Making sense of the proposed decontrol of sugar sector

The debate is again on the wisdom of leaving everything to the market


Prasanna Mohanty | December 5, 2012

It isn’t only about the FDI in retail. The union government is facing strong opposition in virtually every attempt it is making to open up the economy to the market forces. The farmers’ agitation over the proposed decontrol of sugar industry is only the latest.

Led from the front by former army chief General (retired) VK Singh and convenor of the Rashtriya Kisan Mazdoor Sangathan (RKMS) VM Singh, hundreds of sugarcane farmers of northern states held a daylong demonstration at Jantar Mantar in New Delhi on December 4 and have threatened to intensify their agitation if the government went ahead and freed the sugar industry from all controls. Their fear is that this will leave them completely at the mercy of the sugar mills.

Also read: Farmers protest govt push for sugar sector deregulation

The government has indicated its inclination to do so as per the recommendations of the Rangarajan committee report on regulation of sugar sector, which was submitted in October this year. Some of the key elements of the report are: (a) retain fair and remunerative price (FRP) announced by the centre every year as the minimum price of sugarcane but dismantle the state advised price (SAP), which the states announce, fixing the minimum price of sugarcane at a much higher than FRP price; (b) in addition to FRP, the farmers to get 70 percent share of the revenue generated by the mills for sugar and sugar by-products (at ex-mill prices) to be announced by the state governments; (c) dismantle sugar mills’ obligation to supply a part of their sugar production to the PDS system at a lower price (levy sugar); (d) dismantle the mechanism of regulated release of non-levy sugar to the market; (e) allow free import and export of sugar (f) cane area reservation be phased out and (g) dismantle mandatory requirement of jute packing.

On the face of it, the recommendations seem quite logical and sound. A 70 percent revenue share (which would also mean a part of the profits) is as good a deal for the farmers as any. (It is based on the calculation of cost incurred by farmers and millers). But the devil lies in the detail. For one, the report hasn’t spelt out how this will be ensured except saying that the state governments will be announcing the ex-mill prices of sugar and its byproducts – molasses, bagasse (cane fibre) and press mud (used in paper industries) – once every six months. And that the revenue share is based on a recovery rate of 10.31 per cent (of sugar from the sugarcane).

Sompal, former union agriculture minister who has been fighting for the farmers’ rights, says, “If the government can enforce that the farmers get 70 per cent of revenue on realisation basis, this (decontrol of sugar sector) will be ideal. We have been advocating for this for more than 30 years”. The key, he says, lies in “ensuring” that the farmers get their dues, and not leaving it to the sugar mills which will not give the farmers their dues. His suggestion: enforce it through the Essential Commodities Act.

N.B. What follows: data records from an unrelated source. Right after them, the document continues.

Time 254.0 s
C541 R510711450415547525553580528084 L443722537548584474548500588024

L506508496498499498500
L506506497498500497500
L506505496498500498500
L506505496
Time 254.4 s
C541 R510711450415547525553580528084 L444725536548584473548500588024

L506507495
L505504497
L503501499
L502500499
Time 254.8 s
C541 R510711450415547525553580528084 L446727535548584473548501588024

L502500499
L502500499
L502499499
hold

His only “difference of opinion” is regarding de-control of sugar byproducts which has been left to the state governments in the Rangarajan committee report. All reforms should be attempted at one go. Leaving a part of it to the state government may distort the entire process, he warns. More so, he says, since now the byproducts constitute the major chunk of revenue generation of the sugar mills.

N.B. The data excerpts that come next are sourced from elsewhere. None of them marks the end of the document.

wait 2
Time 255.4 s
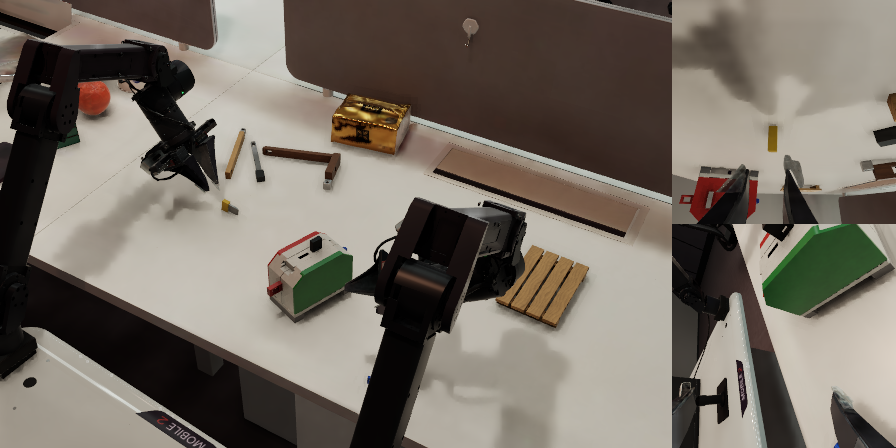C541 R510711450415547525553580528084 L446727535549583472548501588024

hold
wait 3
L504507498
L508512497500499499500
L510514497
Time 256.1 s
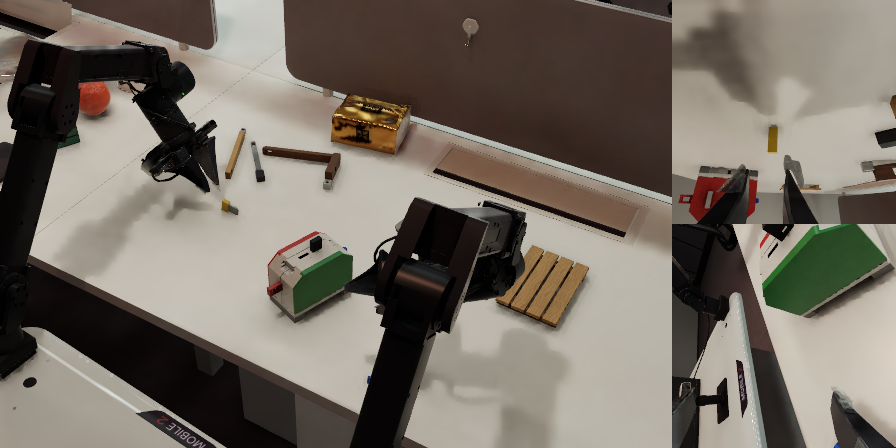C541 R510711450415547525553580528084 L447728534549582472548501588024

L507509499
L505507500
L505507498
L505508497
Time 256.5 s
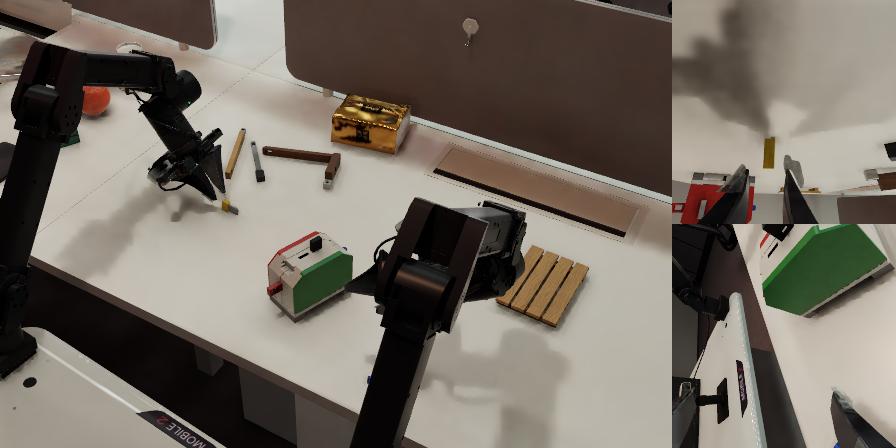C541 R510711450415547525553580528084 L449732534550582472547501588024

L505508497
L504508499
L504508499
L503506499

But the farmers are not convinced. They want the government to reject the Rangarajan committee report.

VM Singh of the Rashtriya Kisan Mazdoor Sangathan says the new regime would mean substantially lower price of sugarcane to the farmers. For one, he says, SAP is always higher than FRP. Last year, UP had fixed SAP at Rs 240-250 per quintal while FRP was Rs 145-150 per quintal. Secondly, he says, since revenue calculation is based on a recovery rate of 10.31 per cent, it will mean a lower price for the farmers of the northern states where the recovery rate is 8 to 9.5 per cent. The new regime will benefit the southern states (with tropical climate) more as the recovery rate there is between 12 to 14 per cent (due to climatic factors and a longer harvesting period). Thirdly, what happens if the sugar prices drastically fall? Or the mills claim to be making loses? How will the farmers recover their investment? In fact, Singh reflects the main concern of the farmers when he says, “Why should farmers allow themselves to be in a situation where their interests are not protected?”

In fact, in a letter to the prime minister last month, Singh opposed the Rangarajan committee recommendations by saying that it would mean going back to the pre-1966 situation when the sugar sector was unfettered. In 1966, the government brought in the Sugarcane Control Order and started fixing FRP. He writes: “The mills will take advantage of its monopoly and the farmers who do not have any negotiating power will be discriminated against and paid different rates as compared to uniform rates in the present system…”

That is not all. He also fears that by not regulating release of the non-levy sugar the government will give the sugar mills an opportunity to hoard and make a killing at the cost of the consumers. Right now, the government decides when the mills should release sugar to the market for open sale.